白紙の文化祭

狛江が転校してきたのは、文化祭の十日前だった。

教室ではすでに準備が始まり、壁には作業表が貼られ、班も役割も決まっていた。狛江の名前だけが、どの欄にもない。

「何かやりたいことある?」

委員が訊いた。

狛江は教室を見回した。段ボールの城、絵の具だらけの床、台本を読む声。何を選んでも途中から入り込む感じがして、「何でも」と答えた。

与えられたのは、入口の看板だった。

縦長の大きな板へ、催しの題名を書く。下書きは誰かが済ませていた。狛江は黒い絵の具で線をなぞるだけ。

放課後、一人で作業した。

一文字目、二文字目。筆跡は自分のものなのに、字の形は他人が決めている。

三文字目の途中で、委員が戻ってきた。

「進んでる?」

「うん」

「ごめん、つまらない仕事で」

「別に」

「途中からだと、入りにくいよね」

「別に」

同じ返事を二度すると、本当にそうではないことがばれた。

委員は看板の右下を指した。

「ここ、空いてる」

「日付を書くところ?」

「何でもいいところ」

狛江は小さな四角を鉛筆で囲った。

何を描けばいいかわからない。前の学校の校章。引っ越し前の駅。新しいクラスの顔。どれも看板には似合わない。

結局、白いまま残した。

文化祭当日、入口の看板は目立った。客は題名だけを見て教室へ入る。誰も右下の空白には気づかない。

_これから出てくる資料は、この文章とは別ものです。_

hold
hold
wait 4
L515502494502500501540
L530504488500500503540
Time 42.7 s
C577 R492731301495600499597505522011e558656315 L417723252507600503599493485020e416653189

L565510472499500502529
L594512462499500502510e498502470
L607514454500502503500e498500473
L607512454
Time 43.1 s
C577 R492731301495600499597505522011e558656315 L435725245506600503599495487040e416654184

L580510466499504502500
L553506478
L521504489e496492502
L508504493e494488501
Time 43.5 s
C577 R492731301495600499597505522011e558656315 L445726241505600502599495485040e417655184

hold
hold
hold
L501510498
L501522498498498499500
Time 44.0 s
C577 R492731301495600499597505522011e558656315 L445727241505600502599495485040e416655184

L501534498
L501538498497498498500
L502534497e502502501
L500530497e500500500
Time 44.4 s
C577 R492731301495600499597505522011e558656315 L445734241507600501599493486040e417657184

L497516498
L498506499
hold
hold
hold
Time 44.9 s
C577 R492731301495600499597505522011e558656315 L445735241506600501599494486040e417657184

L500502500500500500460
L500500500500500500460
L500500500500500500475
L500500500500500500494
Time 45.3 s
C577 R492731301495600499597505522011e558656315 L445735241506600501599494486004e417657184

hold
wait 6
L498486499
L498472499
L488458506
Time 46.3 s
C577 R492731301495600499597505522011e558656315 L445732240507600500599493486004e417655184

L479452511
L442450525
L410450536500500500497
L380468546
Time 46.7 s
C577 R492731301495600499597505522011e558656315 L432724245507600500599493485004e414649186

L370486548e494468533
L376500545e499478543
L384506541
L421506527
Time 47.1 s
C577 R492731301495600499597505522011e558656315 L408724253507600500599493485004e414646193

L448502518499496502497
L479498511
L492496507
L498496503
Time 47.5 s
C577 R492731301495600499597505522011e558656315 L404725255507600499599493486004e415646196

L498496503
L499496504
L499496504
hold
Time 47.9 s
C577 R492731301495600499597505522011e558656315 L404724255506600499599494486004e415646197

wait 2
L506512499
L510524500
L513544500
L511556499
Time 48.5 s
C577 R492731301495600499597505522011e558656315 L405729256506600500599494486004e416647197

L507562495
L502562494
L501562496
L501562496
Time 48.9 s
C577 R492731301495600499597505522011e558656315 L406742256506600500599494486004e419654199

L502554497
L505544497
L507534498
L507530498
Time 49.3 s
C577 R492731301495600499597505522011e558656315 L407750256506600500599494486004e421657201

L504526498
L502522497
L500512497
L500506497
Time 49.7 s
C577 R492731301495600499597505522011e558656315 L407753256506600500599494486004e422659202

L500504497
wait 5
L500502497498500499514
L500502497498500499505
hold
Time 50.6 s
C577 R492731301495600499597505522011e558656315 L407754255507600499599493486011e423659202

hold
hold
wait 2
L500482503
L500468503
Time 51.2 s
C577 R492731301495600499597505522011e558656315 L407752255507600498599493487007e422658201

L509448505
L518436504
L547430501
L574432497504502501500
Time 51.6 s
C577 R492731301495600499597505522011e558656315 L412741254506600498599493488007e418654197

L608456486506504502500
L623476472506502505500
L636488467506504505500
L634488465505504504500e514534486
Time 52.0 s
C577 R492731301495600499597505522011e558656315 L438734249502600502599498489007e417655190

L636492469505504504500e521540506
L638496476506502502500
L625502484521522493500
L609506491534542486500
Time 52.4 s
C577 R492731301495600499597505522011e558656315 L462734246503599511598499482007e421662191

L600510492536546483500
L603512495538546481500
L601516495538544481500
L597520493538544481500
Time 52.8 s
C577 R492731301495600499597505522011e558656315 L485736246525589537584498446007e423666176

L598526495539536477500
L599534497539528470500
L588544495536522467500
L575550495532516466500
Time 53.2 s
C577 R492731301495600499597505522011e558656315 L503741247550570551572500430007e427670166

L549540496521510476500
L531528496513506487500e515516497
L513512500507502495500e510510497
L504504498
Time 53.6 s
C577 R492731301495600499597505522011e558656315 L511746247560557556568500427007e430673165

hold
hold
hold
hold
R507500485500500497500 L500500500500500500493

昼過ぎ、狛江が受付をしていると、小学生が看板の前で立ち止まった。

「ここ、塗り忘れ?」

白い四角を指している。

「そうかも」

「描いていい?」

「何を」

「今日の顔」

小学生は受付のペンを借り、丸い笑顔を一つ描いた。

それを見たクラスメイトが、自分も描いた。来場者、先生、隣のクラス。白い四角は小さな顔で埋まっていった。

狛江も最後に一つ描いた。

髪型も目も簡単な、誰ともわからない顔。

「これ誰?」と委員が訊く。

「今日ここにいた人」

「狛江?」

「たぶん」

文化祭が終わり、看板を外す。

題名の大きな字は、作った教室名を示していた。けれど狛江が持ち帰りたいと思ったのは、右下の小さな四角だった。

転校して最初に自分の場所になったのは、誰かが割り当てた欄ではない。

塗り忘れたまま残していた、白紙の一角だった。